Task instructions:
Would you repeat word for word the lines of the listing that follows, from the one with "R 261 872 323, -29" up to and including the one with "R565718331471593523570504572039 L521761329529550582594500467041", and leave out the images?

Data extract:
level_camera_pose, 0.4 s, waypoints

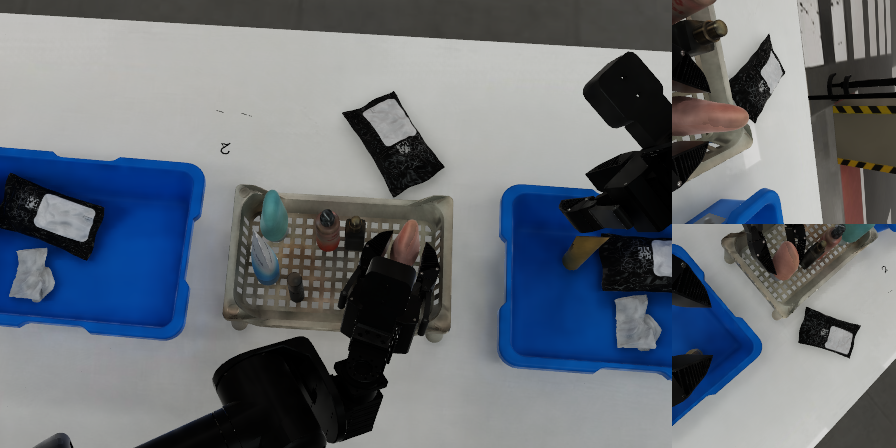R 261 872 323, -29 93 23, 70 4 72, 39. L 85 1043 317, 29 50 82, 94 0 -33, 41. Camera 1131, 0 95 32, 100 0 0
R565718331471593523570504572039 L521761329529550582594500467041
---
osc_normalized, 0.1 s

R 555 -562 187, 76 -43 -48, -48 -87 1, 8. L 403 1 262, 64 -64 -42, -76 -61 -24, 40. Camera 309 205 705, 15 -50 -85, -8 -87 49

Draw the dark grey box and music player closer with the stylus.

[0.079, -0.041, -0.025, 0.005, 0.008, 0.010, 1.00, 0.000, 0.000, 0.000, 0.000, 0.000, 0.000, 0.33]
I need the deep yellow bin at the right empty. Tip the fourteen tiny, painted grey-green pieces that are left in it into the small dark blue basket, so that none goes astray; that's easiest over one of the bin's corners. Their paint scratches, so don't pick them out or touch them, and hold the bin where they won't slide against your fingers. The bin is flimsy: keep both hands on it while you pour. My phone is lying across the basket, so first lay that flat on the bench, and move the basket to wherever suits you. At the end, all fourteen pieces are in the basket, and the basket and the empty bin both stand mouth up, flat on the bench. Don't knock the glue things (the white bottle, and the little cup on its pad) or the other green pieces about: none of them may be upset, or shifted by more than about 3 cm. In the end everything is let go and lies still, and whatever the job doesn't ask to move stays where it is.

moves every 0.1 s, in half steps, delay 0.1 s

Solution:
R 261 872 323, -29 93 23, 70 4 72, 39. L 85 1043 317, 29 50 82, 94 0 -33, 41. Camera 1131, 0 95 32, 100 0 0
R565718331471593523570504572039 L521761329529550582594500467041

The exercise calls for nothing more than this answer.